Phase flow for \(0<a^2 <1/2\) (\(a^2 = 0.36\)) on the (Z, X)-plane. The orange line between \(p_1\) and \(p_4\) depicts the supersymmetric RG flow found in [31]. Red line denotes the flow starting at \(p_1\) ending at \(p_5\) at \(Z=0\). The blue and black lines denote the directions of the eigenvectors \(u_1\) and \(u_2\) respectively. The latter starts the \(W_+\)-type solution

Fig. 3

(Logarithmic) plots of the superpotential \(W_\textrm{susy}= -\cosh ^2 \phi \) (orange) corresponding to the supersymmetric \(W_-\)-type flow from \(p_1\) to \(p_4\) found in [31], and of the fake superpotential corresponding to the \(W_+\)-type flow from \(p_1\) to \(p_5\) started by \(u_2\) (green). To make the figure more representative we plot \(\log ( -W)\) against Z

The same is true for all flows inside the area bound by the red line on Fig. 2 (whose origin will be clear in a moment) despite the flow highlighted by green, that is started by \(u_2\) that is of \(W_+\)-type. As we see from the phase picture this flow ends at the critical point \(p_5\), and its interpretation is inverse: for Dirichlet boundary conditions it is triggered by a non-zero VEV, for Neumann boundary conditions it is triggered by a single-trace deformation. To illustrate the difference between this flow and the \(W_-\)-type flow of [31] we plot W for both solutions on Fig. 3. For the latter the expression is analytical, while for the former we are only able to find a numerical solution to field equations. It is important to note here, that the difference is not merely an artifact of numerical calculation, since we check that the same calculation for the orange flow corresponding to the supersymmetric solution of [31] gives precisely the same curve as the analytical expression \(W_{\textrm{susy}} = - \cosh ^2 \phi \).

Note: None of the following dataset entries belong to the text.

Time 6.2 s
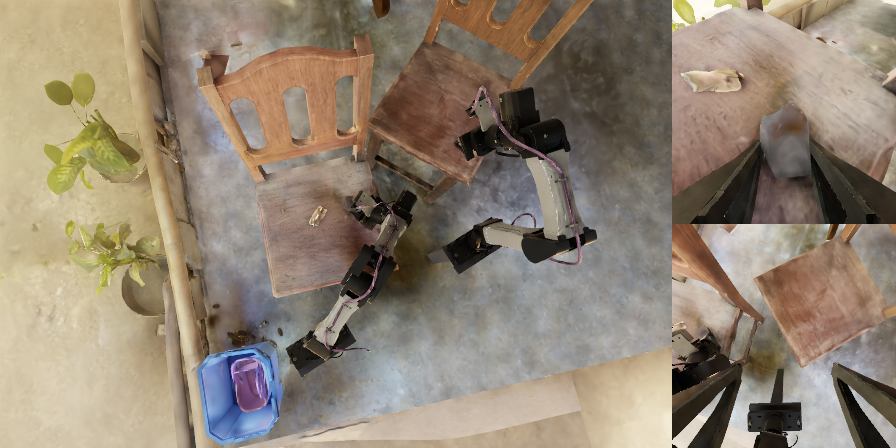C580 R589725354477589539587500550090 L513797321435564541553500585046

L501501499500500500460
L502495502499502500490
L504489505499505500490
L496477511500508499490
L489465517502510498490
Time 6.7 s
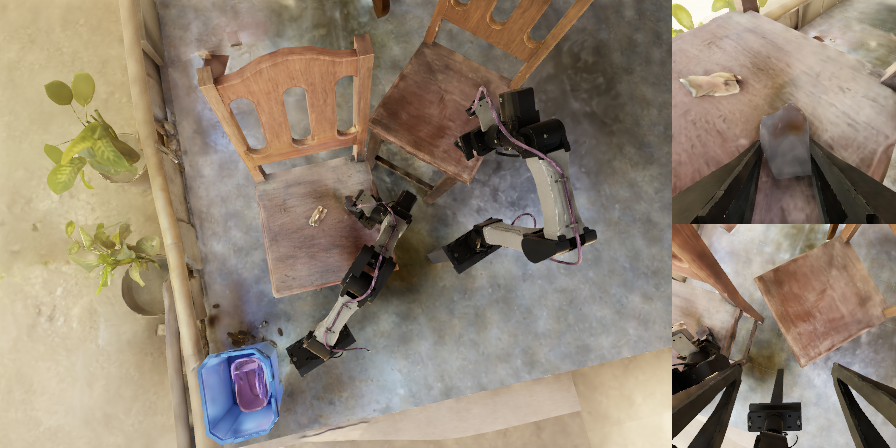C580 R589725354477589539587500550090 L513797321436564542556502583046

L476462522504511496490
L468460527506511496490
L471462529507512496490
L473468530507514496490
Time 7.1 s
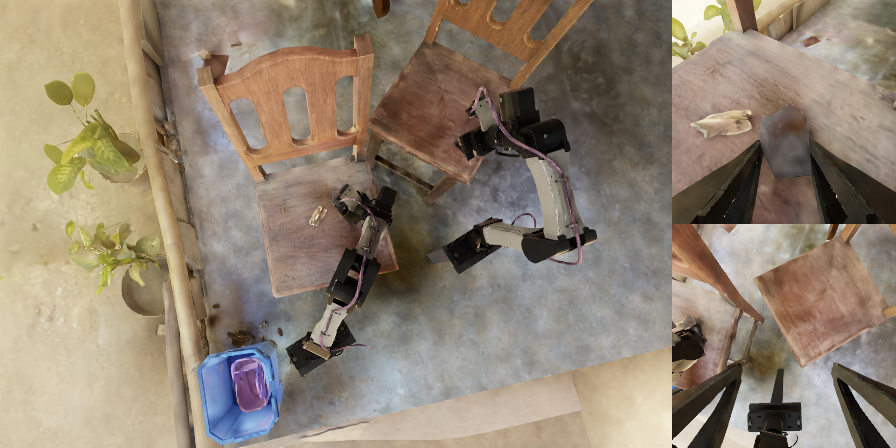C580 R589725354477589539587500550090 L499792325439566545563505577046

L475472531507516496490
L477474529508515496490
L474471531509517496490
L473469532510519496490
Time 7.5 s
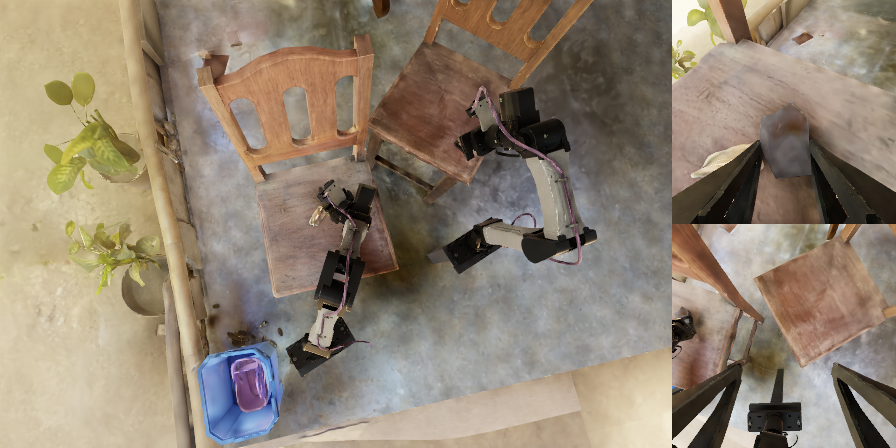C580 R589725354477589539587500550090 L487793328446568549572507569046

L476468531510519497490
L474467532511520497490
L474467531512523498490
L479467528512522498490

Lets us now comment on the area bound by the red line. Notice first, that each vector \(u_1\) and \(u_2\) can start flows in the directions opposite to those depicted on Fig. 2. However, as one learns from the phase picture all these flow to points \(Z=1\), or equivalently \(\phi \rightarrow -\infty \), that is the weak coupling limit on the gauge theory side. The weak gauge/gravity correspondence we are working in does not describe this regime since more information from the full quantum theory must be added on the gravity side. Hence, the allowed RG flows starting at \(p_1\) are the ones inside the region bounded by the red line and the flow of [31]. Other solutions in general do not describe RG flows of a dual gauge theory. Formally, the flow along the red line itself that bounces the saddle points \(p_7\) and \(p_8\) belongs to the family of \(W_-\)-type, however, due to the same reasons one cannot think of it in terms of the dual theory. Hence, the closer a flow gets to the red line, the less control one has of the duality correspondence. For this reason, the points \(p_{7,8,9}\) do not correspond to phase transition points of the theory whose RG flow starts at \(p_1\), rather they illustrate the bounds imposed by physics of the correspondence.

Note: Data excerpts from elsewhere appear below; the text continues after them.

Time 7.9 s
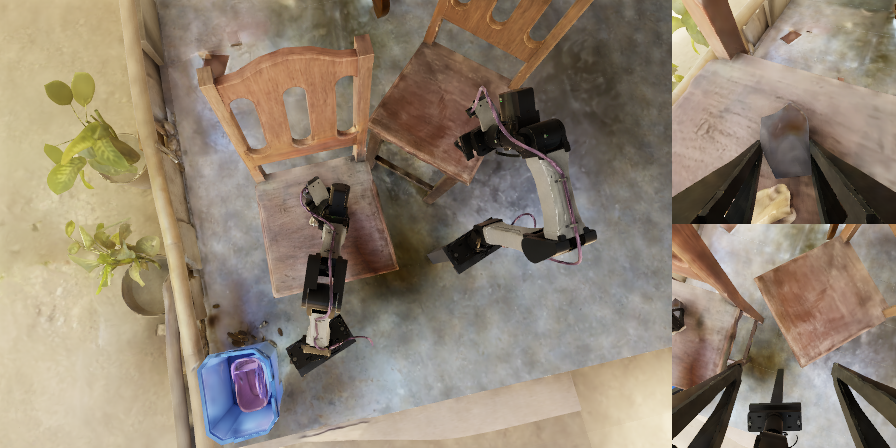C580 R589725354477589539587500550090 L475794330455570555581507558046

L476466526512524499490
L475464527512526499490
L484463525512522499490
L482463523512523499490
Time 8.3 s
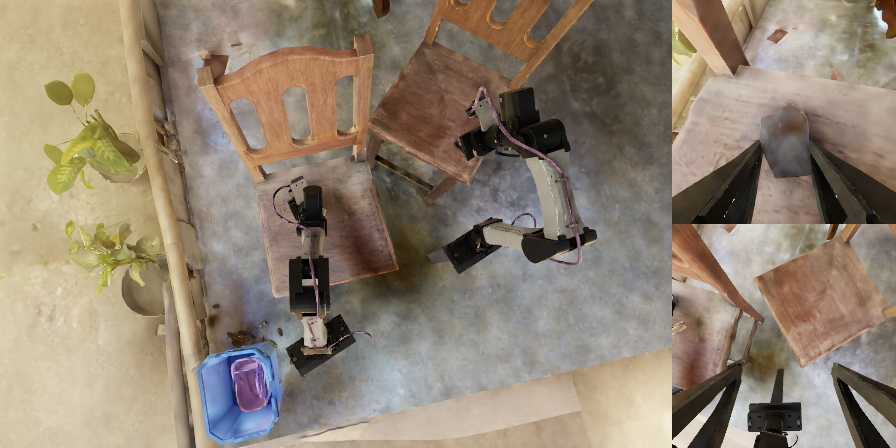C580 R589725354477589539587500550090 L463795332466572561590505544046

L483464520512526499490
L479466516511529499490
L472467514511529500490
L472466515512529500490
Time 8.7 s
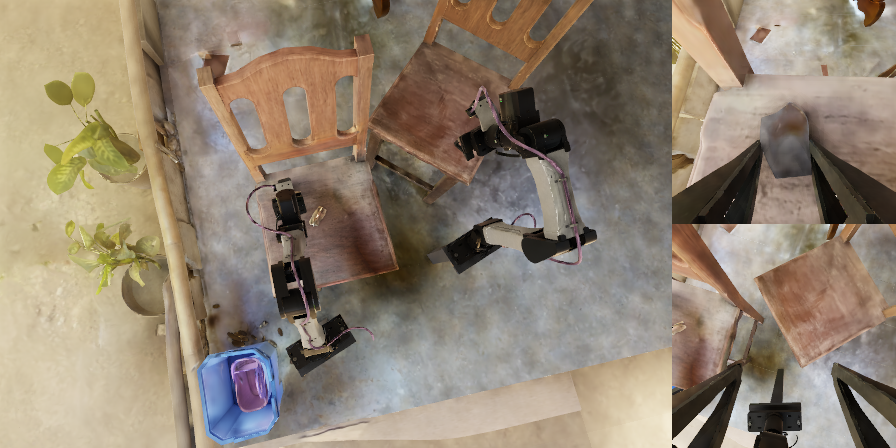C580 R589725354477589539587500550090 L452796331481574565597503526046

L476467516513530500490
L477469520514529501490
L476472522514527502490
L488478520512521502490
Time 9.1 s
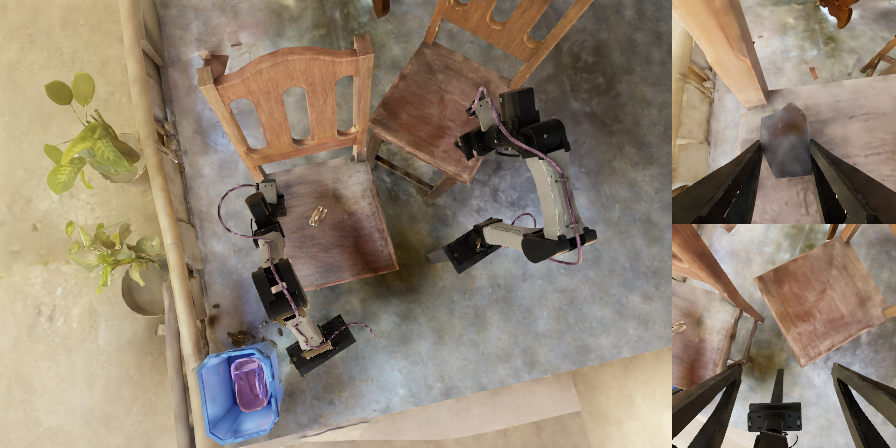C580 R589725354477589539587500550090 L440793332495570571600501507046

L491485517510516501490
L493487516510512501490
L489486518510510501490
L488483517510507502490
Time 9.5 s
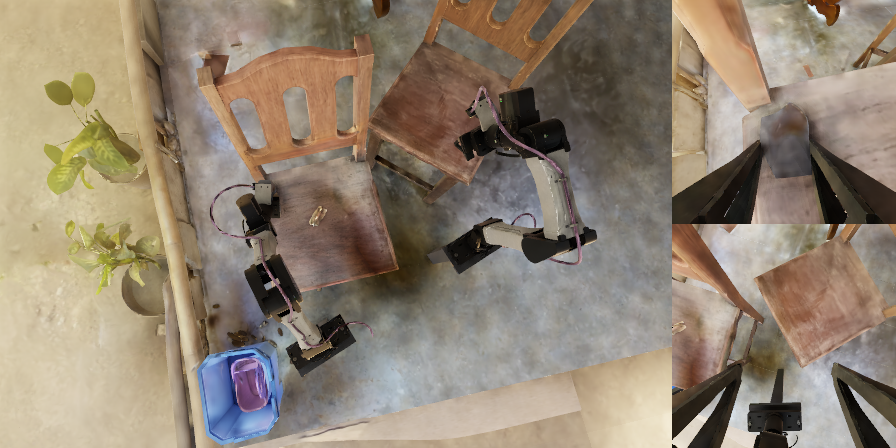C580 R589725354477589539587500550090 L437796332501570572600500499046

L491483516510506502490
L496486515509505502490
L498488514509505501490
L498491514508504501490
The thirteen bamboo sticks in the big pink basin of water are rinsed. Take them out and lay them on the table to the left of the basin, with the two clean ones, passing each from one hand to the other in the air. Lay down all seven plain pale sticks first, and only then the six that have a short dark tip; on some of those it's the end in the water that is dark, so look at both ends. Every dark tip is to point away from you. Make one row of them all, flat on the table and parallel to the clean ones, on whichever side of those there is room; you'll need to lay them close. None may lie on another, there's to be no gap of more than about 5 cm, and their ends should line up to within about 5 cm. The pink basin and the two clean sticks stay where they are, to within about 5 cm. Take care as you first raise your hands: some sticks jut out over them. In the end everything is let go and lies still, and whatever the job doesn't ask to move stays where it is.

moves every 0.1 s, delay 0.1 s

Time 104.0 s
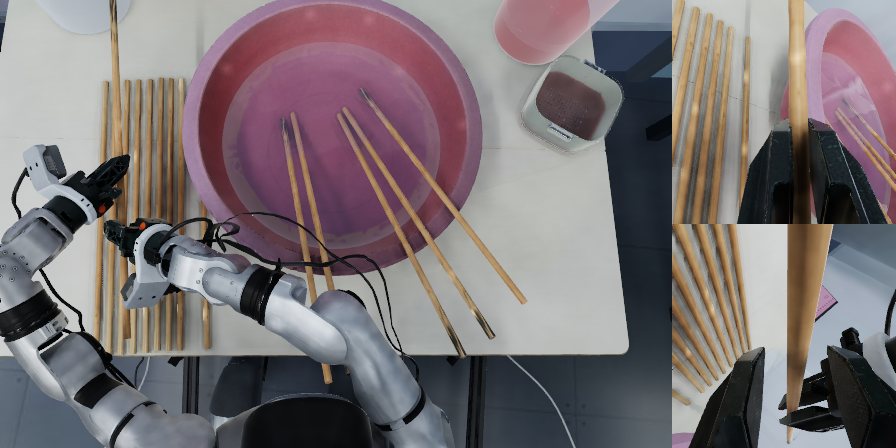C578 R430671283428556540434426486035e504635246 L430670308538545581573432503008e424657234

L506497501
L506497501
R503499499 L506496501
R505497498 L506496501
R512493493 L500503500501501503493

Note also the rather counter intuitive position of the \(W_+\)-type solution inside the red-line area. Indeed, as it has been shown in [32] in general \(W_+\)-type solutions are expected to be a limit of the family of \(W_-\)-type solutions. Hence, simply from the Fig. 2 one would intuitively expect that the orange flow (along \(u_1\)) must be of the \(W_+\)-type, since it bounds the flows inside the red-line area. However, the analysis shows that this is not the case and the boundary flow is of the \(W_-\)-type. Furthermore, explicit expression of the corresponding solution is known [31] and it fits to the above picture.

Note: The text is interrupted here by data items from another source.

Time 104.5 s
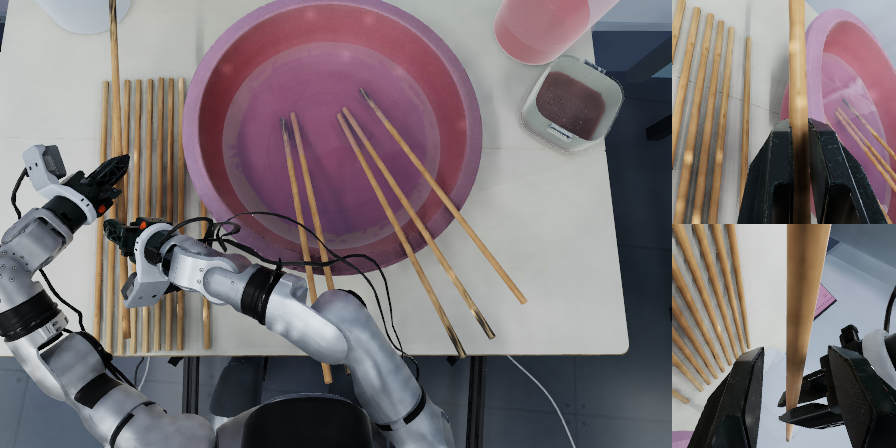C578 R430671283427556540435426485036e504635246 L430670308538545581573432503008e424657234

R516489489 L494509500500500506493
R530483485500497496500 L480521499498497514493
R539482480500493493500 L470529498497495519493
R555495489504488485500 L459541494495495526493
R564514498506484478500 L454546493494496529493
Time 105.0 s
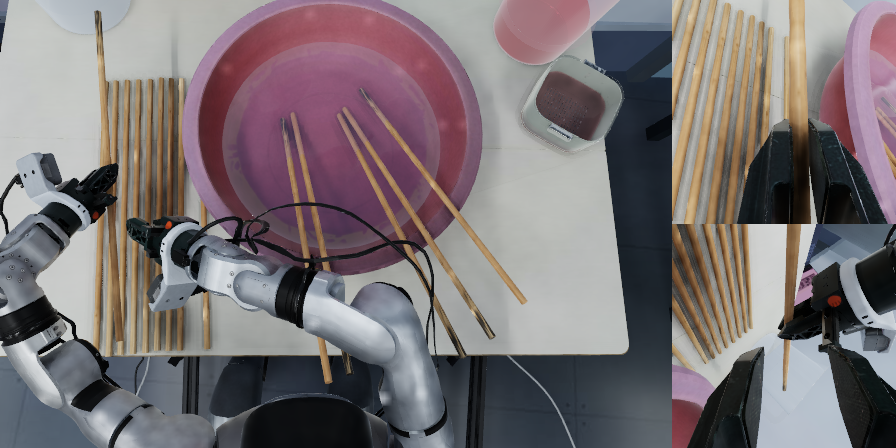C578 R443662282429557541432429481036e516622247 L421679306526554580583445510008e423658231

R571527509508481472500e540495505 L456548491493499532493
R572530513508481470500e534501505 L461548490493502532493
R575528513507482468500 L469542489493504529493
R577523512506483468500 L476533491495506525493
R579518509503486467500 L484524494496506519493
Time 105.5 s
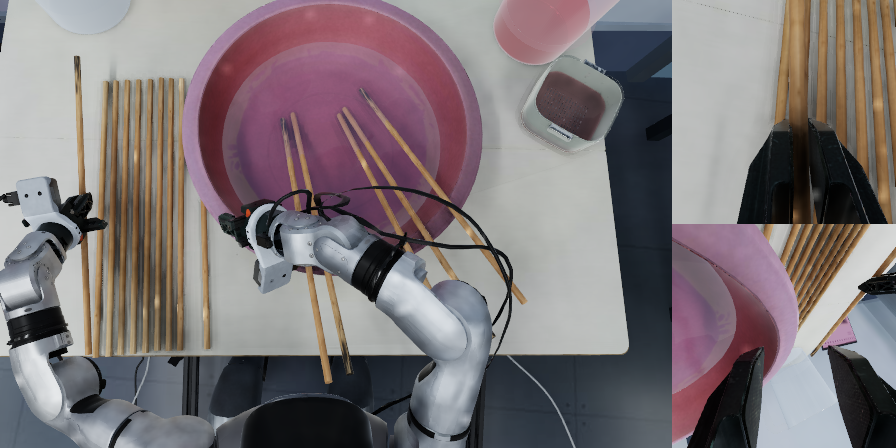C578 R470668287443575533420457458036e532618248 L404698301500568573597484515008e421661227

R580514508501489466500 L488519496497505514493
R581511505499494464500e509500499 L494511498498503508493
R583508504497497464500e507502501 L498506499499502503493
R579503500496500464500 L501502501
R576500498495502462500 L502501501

Let us also comment on the c-theorem, stating that central charge in a CFT must decrease when going to the IR. On the gravity side for the domain wall backgrounds the c-function determining the central charges is defined as [13, 52]

$$\begin{aligned} c = \frac{C_0}{\dot{A}}, \end{aligned}$$

(75)

where \(C_0\) is some negative constant. Now, for its derivative we have

$$\begin{aligned} \frac{dc}{dA} = \frac{\dot{c}}{\dot{A}} = \frac{C_0}{\dot{A}} \frac{X^2}{a^2 }. \end{aligned}$$

(76)

Since \(\dot{A} = - W\) is always positive (60), we see that the c-function is decreasing along the flow as long as X is nonzero. Yet, there exist flows crossing the points where \(X^2=0\) for which the first derivative of the c-function vanishes. However, direct check shows that the second derivative is \(d^2c/dA^2 \sim X\) and hence vanishes at these points as well, meaning that \(X^2=0\) are inflection points of the c-function. We conclude that the c-function is a monotonic function and the c-theorem holds for the RG-flows considered in this section. We will comment more on the flows crossing the line \(X^2=0\) in Sect. 3.3 which is devoted to bouncing RG-flows.

3.2.2 \(1/2<a^2 <1\)

Let us now turn to the range of the parameter \(a^2\) when the potential \(V(\phi )\) develops additional (AdS) minima at finite values of \(\phi \). The corresponding solutions have been analyzed in [31] for Dirichlet boundary conditions. Before proceeding with analysis of the full picture of flows let us mention some troubles with the flow equations written in the form (64). Notice that the term proportional to \(V^{-1}\) in the second line of (64) develops singularity at points when \(V=0\). For \(0<a^2 \le 1/2\) the potential (45) does not have zeroes and hence the phase picture is free from singularities and all flows in terms of (X, Z) are well defined and can be put in one-to-one correspondence to solutions of the initial field equations. This however is no longer the case for \(1/2< a^2 < 1\) when the zeroes are given by

$$\begin{aligned} V(\phi _0) = 0 , \, \cosh ^2 \phi _0 = \frac{2a^2}{2a^2-1}. \end{aligned}$$

(77)

Fig. 4

Phase flow for \(1/2<a^2 <1\) (\(a^2 = 0.64\)). Vertical solid lines denote points where \(V=0\) and hence phase flows are singular. Horizontal dashed lines denote points \(X^2 = 2 a^2\), four points of their intersection with the solid lines are regular. Two flows studied in [31] are depicted by orange and red lines. The red one corresponds to non-supersymmetric flows interpolating between two different AdS vacua (from \(p_1\) to either \(p_2\) or \(p_3\)) whereas the orange curve is supersymmetric

It is important to note that these are not the critical points of the potential and hence \(V'(\phi _0)\ne 0\), hence the vector flow naively develops a singularity. Now, from the relation

$$\begin{aligned} 4 V = \dot{A}^2 \left( \frac{X^2}{a^2} - 2\right) . \end{aligned}$$

(78)

we see that at \(V=0\) either \(\dot{A}=0\) or \(X_0^2 = 2a^2\) (or both). The second option is safe since the zeroes in the flow equation cancel rendering regular phase flow on the lines \(X_0 = \pm \sqrt{2}a\). On Fig. 4 these are depicted by dashed horizontal lines \(p_6-p_9\) and \(p_5-p_8\). Since the potential V is a symmetric function of \(\phi \) there are two lines \(Z=Z_1\) and \(Z=Z_2\) where \(V=0\), these are depicted by solid vertical lines on Fig. 4.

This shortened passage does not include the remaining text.